But more likely if it is a tripped GFCI then mroe likely it is GFCI receptacle. And depending on the age of the house that might be anywire. It might be in the garage, in a crawlspace, outside receptacle, in a bathroom or 1/2 bath.

In a similar case someone finally found it in a closet.


househelper

05:29AM | 12/19/05
Member Since: 03/31/05
265 lifetime posts
If it is a gfi receptacle, it could be in a bathroom, garage, or outside. If it is a gfi breaker, look for one with a yellow or red button.

bockee

05:50AM | 12/19/05
Member Since: 12/18/05
3 lifetime posts
thanks-- given the situation I detailed above then you suggest I look around for a gfi receptacle? Is there anything else I should do to troubleshoot? I know there is one upstairs--- but the sockets that aren't working is downstairs?

erica

doug seibert

06:14AM | 12/19/05
Member Since: 08/10/02
842 lifetime posts
You really need a tester to locate and repair the problem......a simple Non-Contact Voltage tester is a great tool to protect the beginner.....

http://www.acehardware.com/product/index.jsp?productId=1292771&cp=&searchId=5345980113&keywords=GB+tester&y=6&x=10&parentPage=search

a vaccuum cleaner pulls a lot of amps and Often the fault occurs at the receptacle in use or the receptacle before it......

......the broken receptacle is often "backstabbed".....the wires are merely PUSHED into the holes in the back of the device.....while the device was originally approved for this the devices have a high failure rate since the wire contact is weak.....

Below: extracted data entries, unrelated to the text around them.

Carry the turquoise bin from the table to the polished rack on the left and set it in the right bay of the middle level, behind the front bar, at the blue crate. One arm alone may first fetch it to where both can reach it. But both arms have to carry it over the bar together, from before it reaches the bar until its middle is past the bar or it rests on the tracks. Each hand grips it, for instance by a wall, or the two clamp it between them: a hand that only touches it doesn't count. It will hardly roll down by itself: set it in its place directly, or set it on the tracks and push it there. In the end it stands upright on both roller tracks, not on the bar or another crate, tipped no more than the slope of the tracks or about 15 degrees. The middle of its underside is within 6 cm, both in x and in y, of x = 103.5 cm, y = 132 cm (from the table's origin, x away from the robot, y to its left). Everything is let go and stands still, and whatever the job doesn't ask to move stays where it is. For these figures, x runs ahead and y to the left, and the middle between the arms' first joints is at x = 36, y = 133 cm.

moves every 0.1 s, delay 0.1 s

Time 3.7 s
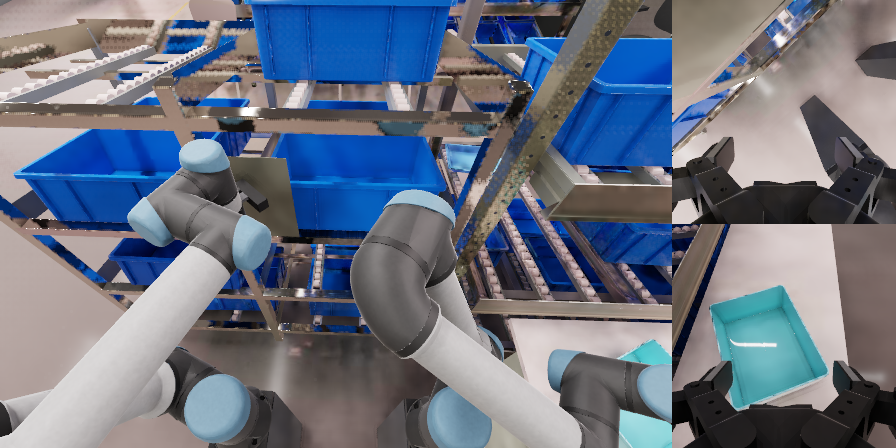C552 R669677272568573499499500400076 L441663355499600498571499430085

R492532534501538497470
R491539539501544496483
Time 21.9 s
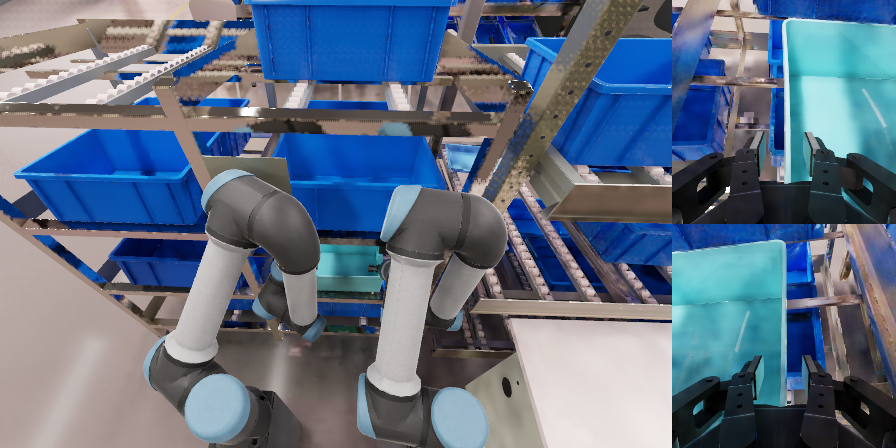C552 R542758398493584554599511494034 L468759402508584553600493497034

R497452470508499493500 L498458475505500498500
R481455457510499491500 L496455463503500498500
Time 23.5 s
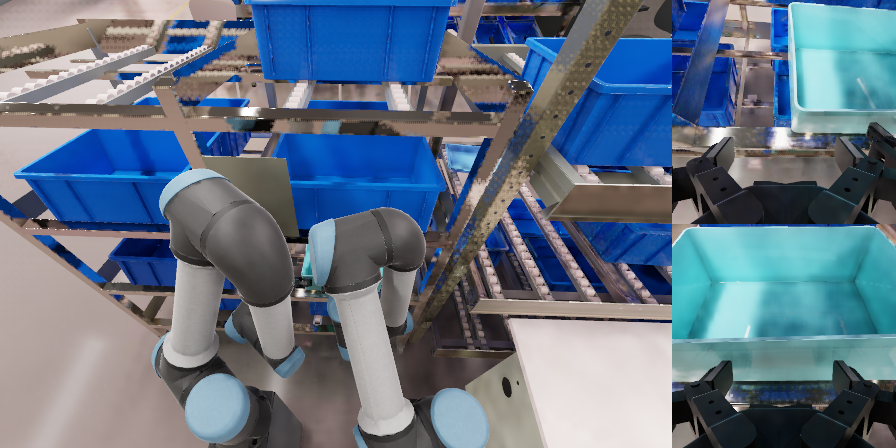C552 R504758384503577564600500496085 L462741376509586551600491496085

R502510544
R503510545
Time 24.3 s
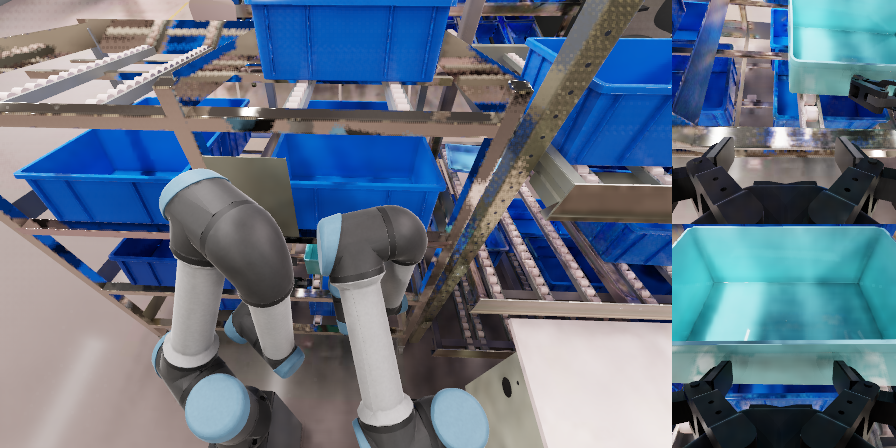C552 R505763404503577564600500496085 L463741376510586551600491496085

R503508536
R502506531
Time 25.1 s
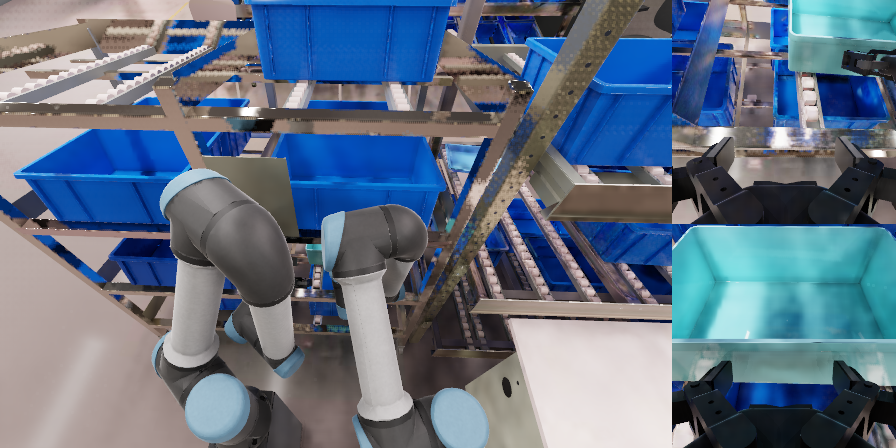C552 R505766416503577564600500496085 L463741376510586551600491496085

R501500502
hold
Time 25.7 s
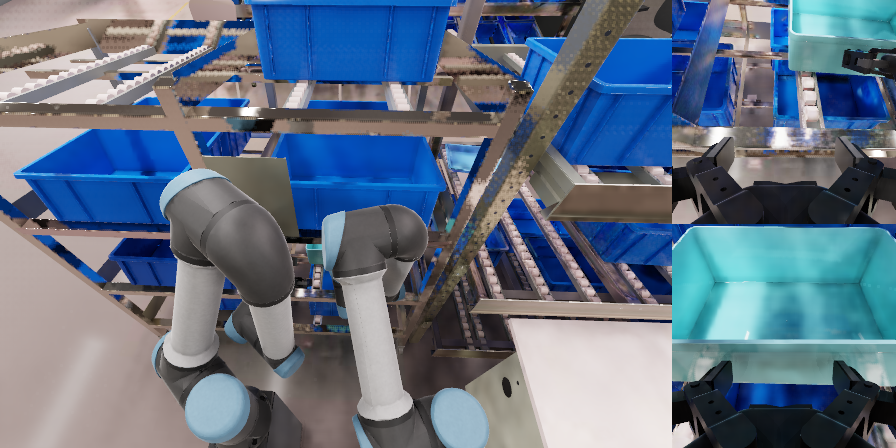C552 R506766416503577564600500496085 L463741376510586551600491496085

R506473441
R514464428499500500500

BEFORE TOUCHING ANY WIRES......CHECK FOR VOLTAGE WITH A TESTER!!!.......Remove the cover plate and use the tester on the screws and also in the slots .......Generally you will find power comes TO a device BUT the power will not be available AT the device......then disconnect fuses or circuit breakers to kill the power....Relocate any "backstabbed" connections to the side screws or replace the device and use the screws....... ......

bockee

06:20AM | 12/19/05
Member Since: 12/18/05
3 lifetime posts
I will absolutely get a voltage tester today-- I don't want anyone getting hurt!

Now, I understand your thread up to this point:

Relocate any "backstabbed" connections to the side screws or replace the device and use the screws....... ......

So, if the tester indicates that the power is coming to the device I'll certainly kill power... but tell me please how I relocate the connections? I can read online about how to replace the device... but what do you mean "use the screws"?

Forgive my ignorance.

Erica

Billhart

09:42AM | 12/19/05
Member Since: 04/25/05
1915 lifetime posts
With backstab connection there is a whole in the back of the receptacle where the wire is pushed in. Next to is is a slot. To release the wire you need a small narrow flat blade screw driver in the slot.

But those are cheap (39 cents) receptacles anyway and it is often easier to just cut the wire and install a new receptacle.

Make a loop in the wire and it will go clockwise under the screws on the side.

Silver screws for the neutral (white wire).

The black (or red) will go on the dark or gold colored screws.